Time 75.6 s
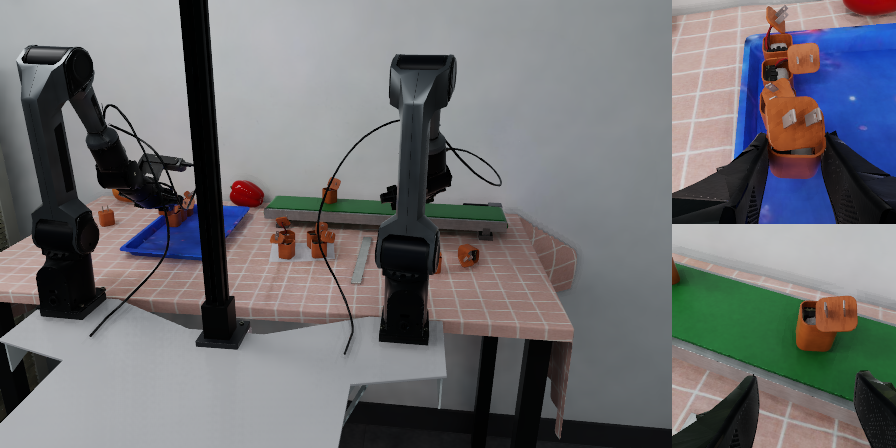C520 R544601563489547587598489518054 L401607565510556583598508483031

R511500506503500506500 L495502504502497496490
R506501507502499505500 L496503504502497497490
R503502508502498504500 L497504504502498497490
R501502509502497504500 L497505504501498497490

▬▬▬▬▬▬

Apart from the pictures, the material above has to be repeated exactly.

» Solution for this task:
Time 75.6 s
C520 R544601563489547587598489518054 L401607565510556583598508483031

R511500506503500506500 L495502504502497496490
R506501507502499505500 L496503504502497497490
R503502508502498504500 L497504504502498497490
R501502509502497504500 L497505504501498497490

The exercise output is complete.